例えば、前週の土曜日に帰国した木曜日に再びワシントン州に飛んで予定していなかった欧州から回ってこられた日本の大手得意先の部長のアテンドをせよと命令されるのだ。シアトルには朝8時に到着するので、本社で昼飯を挟んだ会議をして直ちに2時間のドライブで工場に向かい工場長と懇談の通訳をして18時30分にシアトルのホテルにチェックインして19時30分からのMLBの野球を観戦するようなもの。

しかも、副社長は翌日の「午後のフライトで部長さんとともに帰国せよ。それで君がこれだけのために来たという印象を植え付けるのだ」と言うだけではなく、その午前中に本部に出勤して打ち合わせとなる。彼等は「時差」等は全く眼中にはなく、それに耐えるのが当たり前という意識があり、そのためにお前を雇ってあるのだ(You are paid for that.の観念)と言うでしょう。これなどはほんの一例で、「それに耐えられないと言うのならば、辞めろ」という世界。

言いたかったことは「錦織圭も田中将大も知ってか知らずにかそういう世界に入っていった」である。田中将大の場合は飛びきりの高年俸で入っていったのだから、それに見合う働きが出来なければどうなるかは言うまでもないこと。しかも、そこは彼等の体格・骨格と文化に基づいて全てが構築されている世界だから、多少の三振を穫ったとか何とかいうだけでは済まない。それのみならず二度も故障したのでは・・・・。

錦織君の場合は彼自身が望んで挑戦していった世界でのことだから、田中とは多少違うとは言えるが、四大大会の前からの連戦と長時間の試合を続ければ「彼等の体格・骨格と文化に基づいている世界」の厳しさ(私はこういう表現は好みではないのですが)と難しさを身を以て経験したことだろう。それを知ってか知らずか、マスコミは「連戦の疲れがどうの」などと心配してみせるのは笑止。彼が好きこのんで入っていった世界。そこでは年間数億円というご褒美があるではないか。

私は錦織君が全仏ではマスコミが騒ぎ立てるような成績は残せないだろうと予測していた。その理由は既に述べたと思う。だが、「今頃になって言うな」と言われても、言いたい時期には病院にいたのでは言うなれば「切歯扼腕」状態だった。

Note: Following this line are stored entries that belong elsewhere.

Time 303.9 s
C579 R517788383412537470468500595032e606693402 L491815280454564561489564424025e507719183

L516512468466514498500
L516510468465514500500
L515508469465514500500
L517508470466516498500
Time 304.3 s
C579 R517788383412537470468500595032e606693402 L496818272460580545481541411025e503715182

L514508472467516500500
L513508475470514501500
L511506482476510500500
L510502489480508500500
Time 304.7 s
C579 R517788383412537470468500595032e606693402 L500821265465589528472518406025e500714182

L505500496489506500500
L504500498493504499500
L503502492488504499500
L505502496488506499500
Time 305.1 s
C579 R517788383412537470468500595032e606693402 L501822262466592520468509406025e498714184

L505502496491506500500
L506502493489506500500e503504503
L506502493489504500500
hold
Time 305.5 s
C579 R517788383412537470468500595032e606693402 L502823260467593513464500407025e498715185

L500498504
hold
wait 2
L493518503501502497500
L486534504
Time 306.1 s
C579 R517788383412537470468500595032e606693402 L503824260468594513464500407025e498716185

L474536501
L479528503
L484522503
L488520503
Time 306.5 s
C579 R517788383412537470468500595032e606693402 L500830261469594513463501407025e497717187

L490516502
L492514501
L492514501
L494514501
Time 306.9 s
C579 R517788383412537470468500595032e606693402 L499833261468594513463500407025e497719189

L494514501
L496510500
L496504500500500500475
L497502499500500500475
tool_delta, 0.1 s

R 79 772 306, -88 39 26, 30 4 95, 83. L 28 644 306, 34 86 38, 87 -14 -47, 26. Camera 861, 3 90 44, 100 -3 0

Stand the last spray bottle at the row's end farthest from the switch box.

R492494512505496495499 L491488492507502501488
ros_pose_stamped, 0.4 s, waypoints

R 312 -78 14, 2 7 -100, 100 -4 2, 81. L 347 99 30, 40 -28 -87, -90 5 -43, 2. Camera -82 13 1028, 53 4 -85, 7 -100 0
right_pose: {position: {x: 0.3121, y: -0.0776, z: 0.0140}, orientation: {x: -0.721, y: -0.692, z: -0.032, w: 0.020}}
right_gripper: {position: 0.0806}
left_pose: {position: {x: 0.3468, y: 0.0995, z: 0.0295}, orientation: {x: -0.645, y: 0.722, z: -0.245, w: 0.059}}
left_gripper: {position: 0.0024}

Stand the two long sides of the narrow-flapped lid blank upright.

念のために強調しておけば、私は欧米人(アフリカ系も含めて良いかも知れないが)との体格・骨格・体力の違いは彼等の世界に数年間在籍して(愚かにも?)初めて徹底的に知り得たのだ。沢松奈生子さんも世界中を試合で回られてそれなりの経験をされたから言われたと認めるのですが、その経験は飽くまでも彼等と戦って得たもので、彼等の中で暮らし、ともにある目的達成のために働いたものとは違うと断定したい。

私の説をある程度以上立証してくれているのが日本に来て野球をやっているMLB崩れやJリーグに来ているブラジル等の二流以下の作家選手たちでしょう。彼等は少数の例外を除けば、日本の文化に基づいた競技についていけないではありませんか。我が国では体格や骨格や体力で物事が設計されていないと言うよりも、我々の身体に合わせて進歩・発展させてきたのですから。「大男総身に知恵が回りかね」状態では。

私の結論めいたものは「迂闊に国際化だの海外進出だのと言って囃し立てるな。そこには意外にも目に見えない障害物が厳然として存在するのだ。しかも、その障害物の他にも何処かの誰かが声を大にして言う“言葉の問題”もある」である。ではあっても、今や好むと好まざるとに拘わらず、海外には出て行かざるを得ないのだ。事前には何が障害になるのかを十分に調査するべきではないかと、何処かの経験者が言っている。